Tales cretinas y débiles mentales también pueden tener descendencia, pueden transmitirles sus capacidades y seguir degenerando. ¿Acaso alguien puede prever y describir qué aspecto tendrá el último eslabón de la cadena?

La mayoría de nosotros, hechiceros, pierde la capacidad de procrear a causa de los cambios somáticos y las perturbaciones en el funcionamiento de la hipófisis. Algunos —y más a menudo algunas— se capacitan para la magia preservando la normalidad de las gónadas. Pueden concebir y dar a luz, y tienen el descaro de considerar esto una suerte y una bendición. Y yo repito: nadie nace hechicero. ¡Y nadie debiera nacer como tal! Consciente de la importancia de lo que escribo, respondo a la pregunta dada en la Asamblea de Cidaris. Respondo categóricamente: cada una de nosotras debe decidir lo que quiere ser: hechicera o madre.

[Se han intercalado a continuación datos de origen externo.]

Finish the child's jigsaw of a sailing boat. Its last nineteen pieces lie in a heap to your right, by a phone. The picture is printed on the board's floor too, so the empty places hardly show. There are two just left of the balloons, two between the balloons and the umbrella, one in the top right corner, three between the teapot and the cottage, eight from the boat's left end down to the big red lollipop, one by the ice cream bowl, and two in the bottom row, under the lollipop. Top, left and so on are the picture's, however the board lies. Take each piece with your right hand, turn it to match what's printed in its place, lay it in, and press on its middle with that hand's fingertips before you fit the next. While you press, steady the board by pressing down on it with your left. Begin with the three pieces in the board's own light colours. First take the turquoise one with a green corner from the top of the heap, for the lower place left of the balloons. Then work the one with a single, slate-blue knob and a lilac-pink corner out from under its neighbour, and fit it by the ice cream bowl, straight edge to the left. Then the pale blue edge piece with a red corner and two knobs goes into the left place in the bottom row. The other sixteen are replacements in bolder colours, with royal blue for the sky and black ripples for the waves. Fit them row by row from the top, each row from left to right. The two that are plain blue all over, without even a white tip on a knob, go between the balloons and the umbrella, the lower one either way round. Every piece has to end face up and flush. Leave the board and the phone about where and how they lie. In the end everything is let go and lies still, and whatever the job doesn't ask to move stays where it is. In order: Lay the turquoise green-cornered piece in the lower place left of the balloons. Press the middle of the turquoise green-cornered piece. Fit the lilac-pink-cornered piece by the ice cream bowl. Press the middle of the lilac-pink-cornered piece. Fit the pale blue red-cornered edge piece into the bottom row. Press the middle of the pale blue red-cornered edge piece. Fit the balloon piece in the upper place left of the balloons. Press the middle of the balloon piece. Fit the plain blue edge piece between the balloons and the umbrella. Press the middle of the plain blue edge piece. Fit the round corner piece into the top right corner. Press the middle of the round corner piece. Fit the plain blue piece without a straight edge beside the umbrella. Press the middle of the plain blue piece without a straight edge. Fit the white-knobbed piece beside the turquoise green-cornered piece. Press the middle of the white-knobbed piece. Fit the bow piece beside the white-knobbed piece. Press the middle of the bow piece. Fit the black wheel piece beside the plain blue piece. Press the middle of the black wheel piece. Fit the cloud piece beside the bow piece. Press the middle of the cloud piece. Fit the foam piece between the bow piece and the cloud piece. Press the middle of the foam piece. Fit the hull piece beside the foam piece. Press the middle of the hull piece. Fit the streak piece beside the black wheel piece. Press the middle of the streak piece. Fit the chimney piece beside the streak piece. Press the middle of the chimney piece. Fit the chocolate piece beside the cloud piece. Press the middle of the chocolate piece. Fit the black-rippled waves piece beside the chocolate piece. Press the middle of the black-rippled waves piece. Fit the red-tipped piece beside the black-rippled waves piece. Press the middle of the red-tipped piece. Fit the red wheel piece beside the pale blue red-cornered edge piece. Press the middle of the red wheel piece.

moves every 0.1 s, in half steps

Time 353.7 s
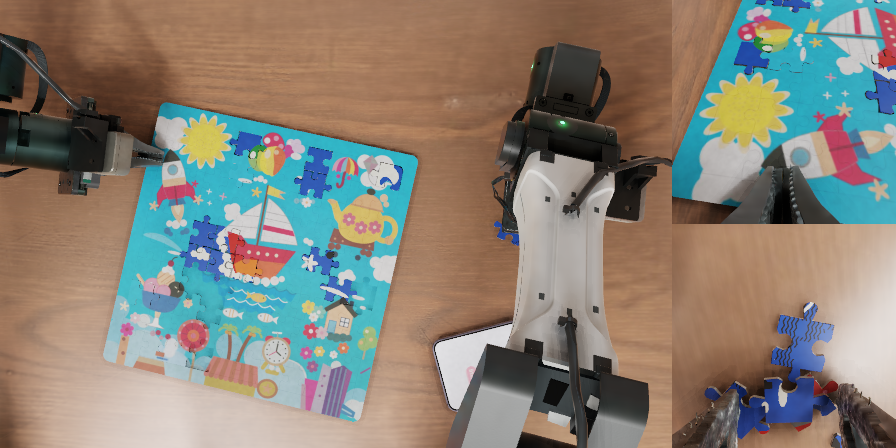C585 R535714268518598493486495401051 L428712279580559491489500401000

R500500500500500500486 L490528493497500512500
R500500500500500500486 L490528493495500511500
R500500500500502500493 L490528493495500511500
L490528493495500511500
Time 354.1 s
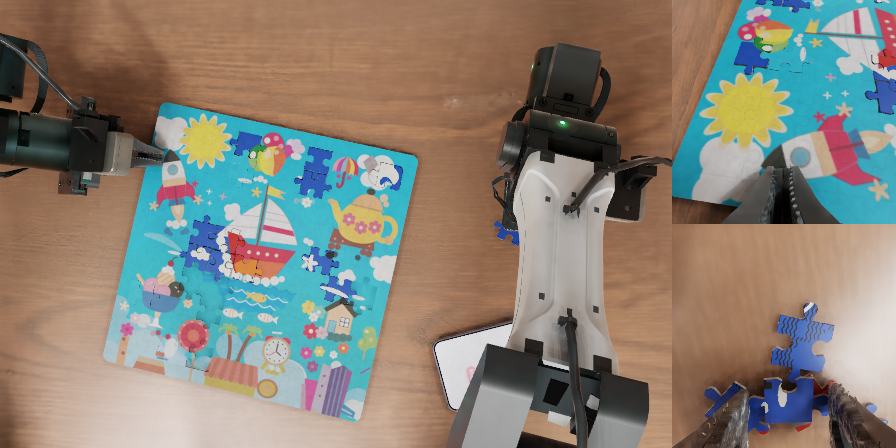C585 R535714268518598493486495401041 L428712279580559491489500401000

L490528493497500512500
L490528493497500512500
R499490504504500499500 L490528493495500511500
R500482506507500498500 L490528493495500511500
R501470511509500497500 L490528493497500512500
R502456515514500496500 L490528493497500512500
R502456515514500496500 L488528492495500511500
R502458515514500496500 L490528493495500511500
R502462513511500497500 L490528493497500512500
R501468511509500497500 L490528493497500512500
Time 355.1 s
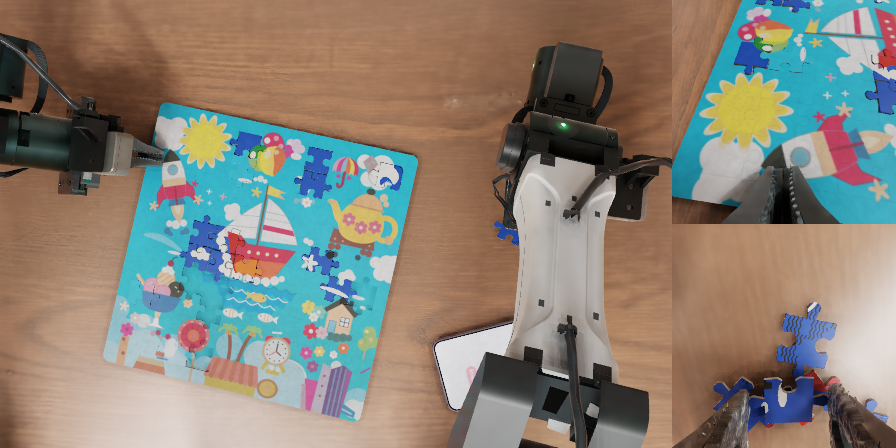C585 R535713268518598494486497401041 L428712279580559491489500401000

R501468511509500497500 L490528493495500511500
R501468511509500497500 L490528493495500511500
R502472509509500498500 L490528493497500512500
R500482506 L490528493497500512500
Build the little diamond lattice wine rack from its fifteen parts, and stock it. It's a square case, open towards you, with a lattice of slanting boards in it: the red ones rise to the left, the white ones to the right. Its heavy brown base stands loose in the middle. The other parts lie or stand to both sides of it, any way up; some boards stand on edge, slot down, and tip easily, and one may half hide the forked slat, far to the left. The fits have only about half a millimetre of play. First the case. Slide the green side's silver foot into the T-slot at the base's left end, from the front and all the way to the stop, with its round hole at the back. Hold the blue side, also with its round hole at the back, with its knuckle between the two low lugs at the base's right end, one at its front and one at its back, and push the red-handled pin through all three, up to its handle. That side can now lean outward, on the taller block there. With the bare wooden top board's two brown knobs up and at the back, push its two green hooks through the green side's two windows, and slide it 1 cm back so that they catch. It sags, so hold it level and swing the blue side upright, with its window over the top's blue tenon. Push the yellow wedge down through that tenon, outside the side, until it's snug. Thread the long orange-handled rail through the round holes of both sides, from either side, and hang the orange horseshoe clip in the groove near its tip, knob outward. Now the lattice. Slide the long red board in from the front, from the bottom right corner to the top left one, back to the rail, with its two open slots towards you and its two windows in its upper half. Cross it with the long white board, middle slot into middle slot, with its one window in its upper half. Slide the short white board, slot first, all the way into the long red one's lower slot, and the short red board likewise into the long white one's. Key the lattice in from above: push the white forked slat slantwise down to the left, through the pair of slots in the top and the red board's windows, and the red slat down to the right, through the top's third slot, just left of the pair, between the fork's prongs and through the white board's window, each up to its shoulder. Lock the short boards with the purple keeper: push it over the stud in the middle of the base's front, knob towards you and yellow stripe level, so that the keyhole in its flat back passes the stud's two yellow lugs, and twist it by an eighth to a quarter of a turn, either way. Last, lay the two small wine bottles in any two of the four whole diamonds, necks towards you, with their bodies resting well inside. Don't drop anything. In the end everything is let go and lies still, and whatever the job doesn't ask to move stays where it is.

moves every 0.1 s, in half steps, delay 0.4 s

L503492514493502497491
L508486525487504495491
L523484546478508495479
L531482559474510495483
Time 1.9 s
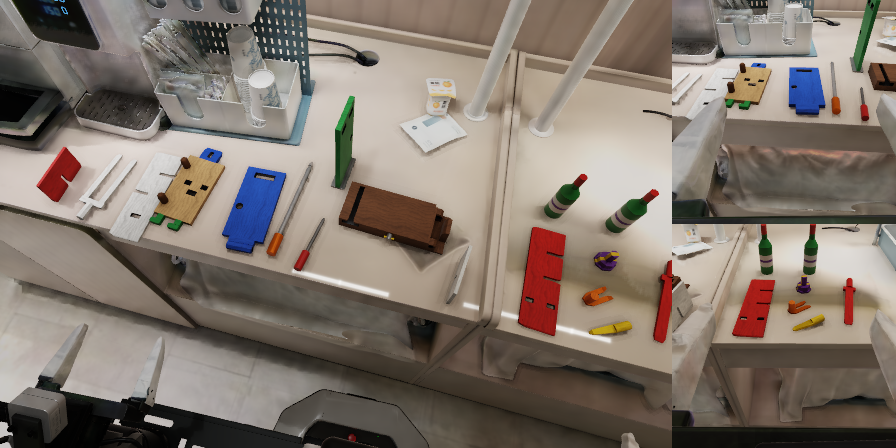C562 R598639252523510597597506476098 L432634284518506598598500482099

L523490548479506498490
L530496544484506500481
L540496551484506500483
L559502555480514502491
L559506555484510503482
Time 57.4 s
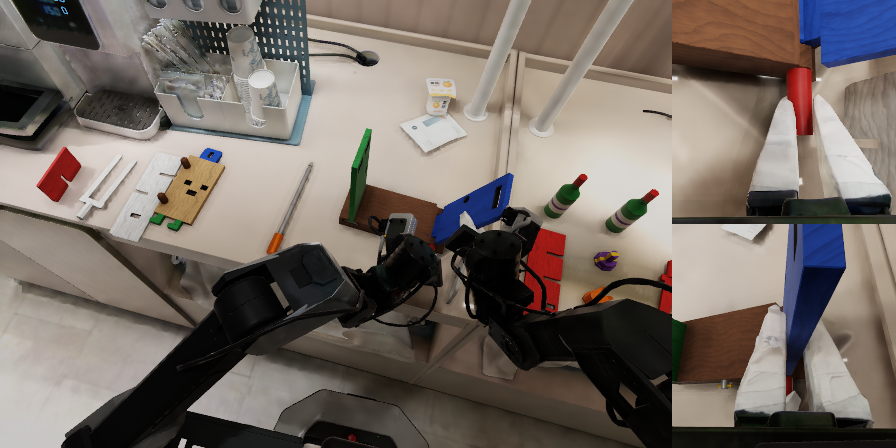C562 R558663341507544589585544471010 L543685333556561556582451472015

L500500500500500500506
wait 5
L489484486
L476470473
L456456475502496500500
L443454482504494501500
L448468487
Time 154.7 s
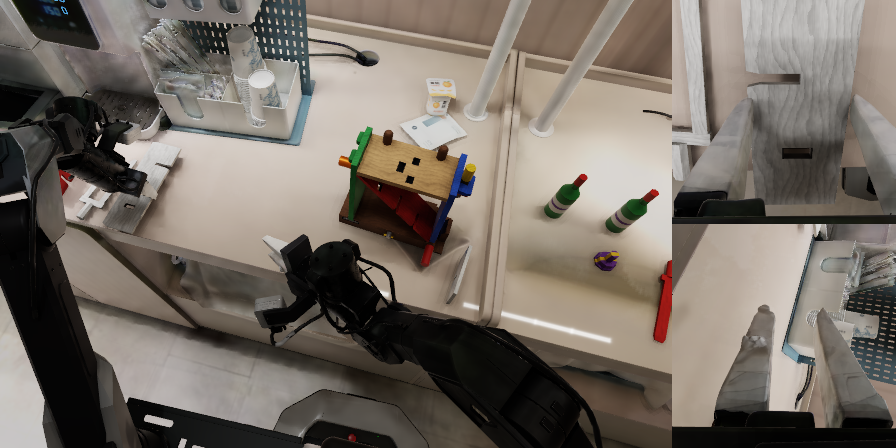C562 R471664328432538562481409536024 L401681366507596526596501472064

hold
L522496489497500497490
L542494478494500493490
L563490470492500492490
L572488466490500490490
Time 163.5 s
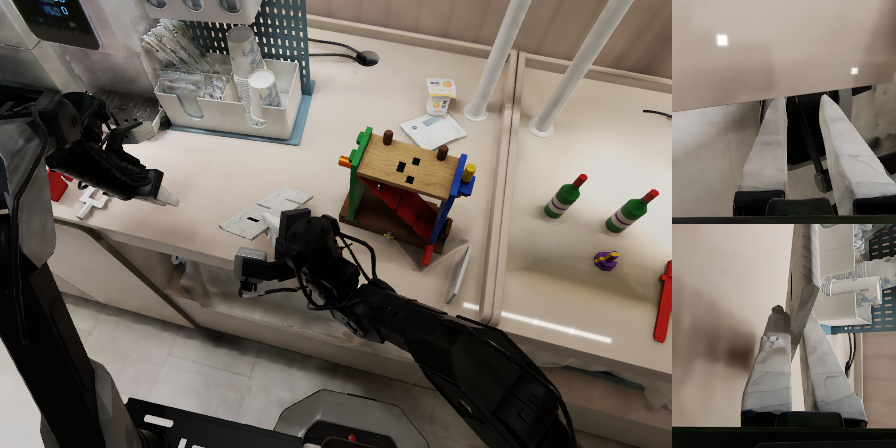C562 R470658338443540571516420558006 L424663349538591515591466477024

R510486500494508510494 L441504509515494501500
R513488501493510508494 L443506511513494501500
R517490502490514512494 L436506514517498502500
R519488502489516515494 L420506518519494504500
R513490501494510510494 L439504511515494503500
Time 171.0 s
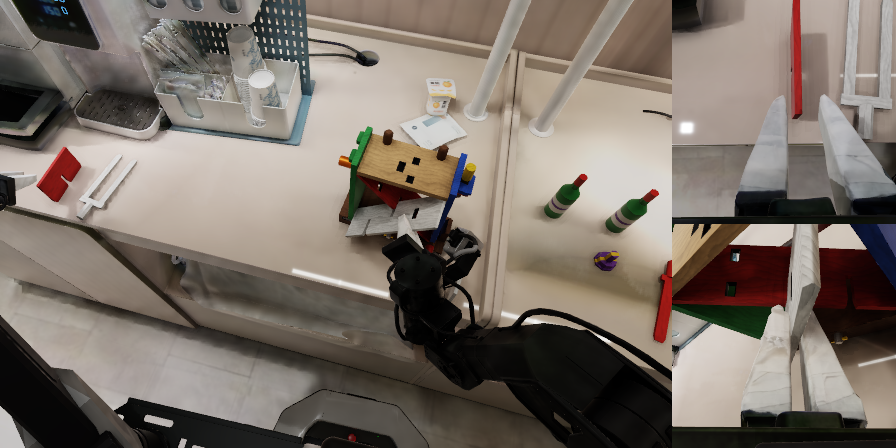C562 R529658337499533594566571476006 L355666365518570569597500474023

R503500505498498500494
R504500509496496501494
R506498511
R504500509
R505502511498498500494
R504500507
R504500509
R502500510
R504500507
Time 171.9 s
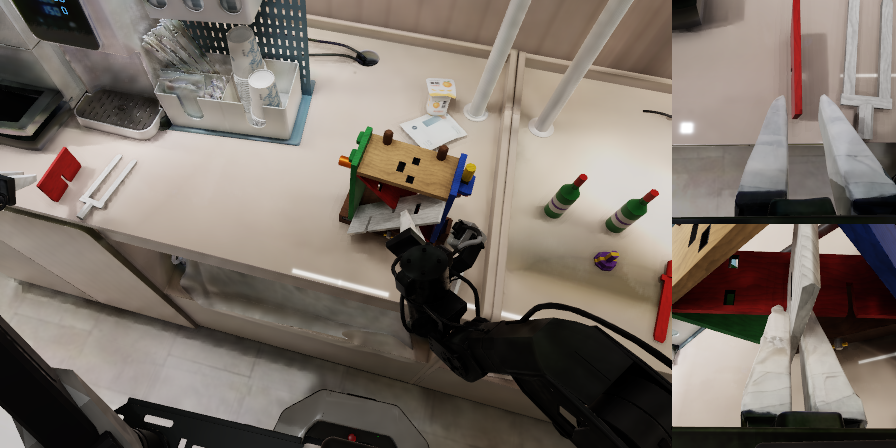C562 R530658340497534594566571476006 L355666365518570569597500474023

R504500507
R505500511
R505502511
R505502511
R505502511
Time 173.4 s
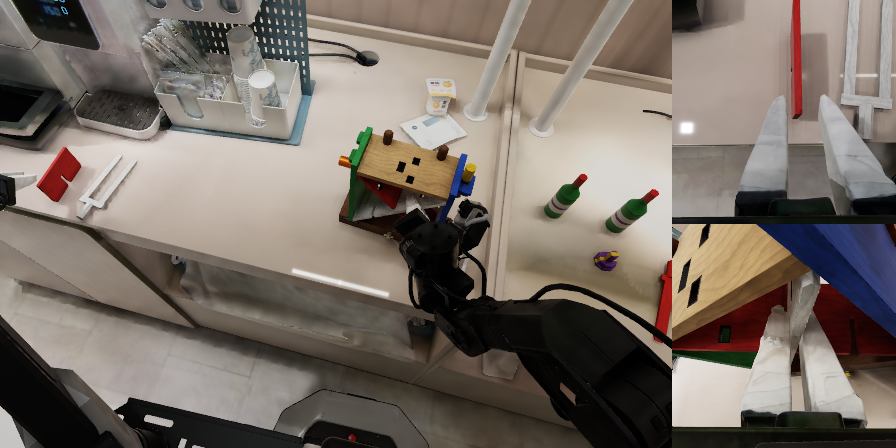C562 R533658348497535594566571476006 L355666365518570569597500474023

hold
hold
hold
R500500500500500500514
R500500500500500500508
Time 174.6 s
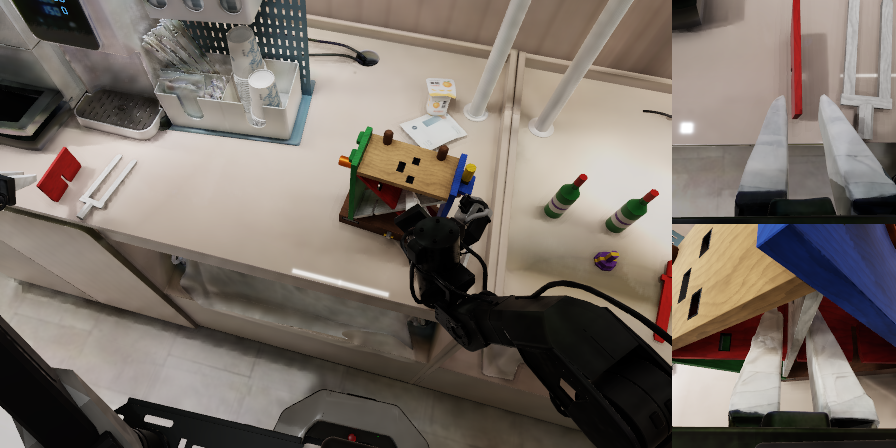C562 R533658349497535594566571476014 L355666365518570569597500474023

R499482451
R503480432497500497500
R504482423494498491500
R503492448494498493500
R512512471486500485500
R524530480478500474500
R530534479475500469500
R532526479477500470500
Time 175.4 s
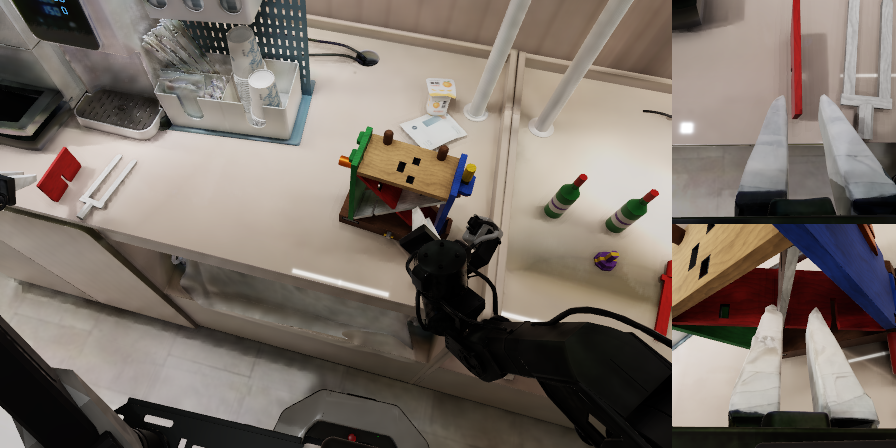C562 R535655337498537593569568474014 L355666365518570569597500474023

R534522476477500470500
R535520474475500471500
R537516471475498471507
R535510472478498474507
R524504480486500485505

Exijo la esterilización de todas las adeptas. Sin excepciones.

Tissaia de Vries, La fuente envenenada

 

—Os diré algo —habló de pronto Iola Segunda, apoyando la cesta con el grano en la cadera—. Va a haber guerra. Así lo dijo el adalid del conde que vino a por queso.

—¿Guerra? —Ciri se retiró los cabellos de la frente—. ¿Con quién? ¿Con Nilfgaard?

—No escuché hasta el final —reconoció la adepta—. Pero el adalid dijo que nuestro conde recibió órdenes del propio rey Foltest. Ha mandado llamar a las armas y todos los caminos están atimbotados de soldados. ¡Ay, ay! ¿Qué pasará ahora?

—Si hay una guerra —dijo Eurneid—, entonces seguro que es con Nilfgaard. ¿Con quién si no? ¡Otra vez! ¡Dioses, esto es horrible!

—¿No exageras un poco con lo de la guerra, Iola? —Ciri echó el grano a los pollos y a las gallinas pintas que giraban alrededor suyo en un animado y cacareante remolino—. ¿No se tratará otra vez de una simple partida contra los Scoia'tael?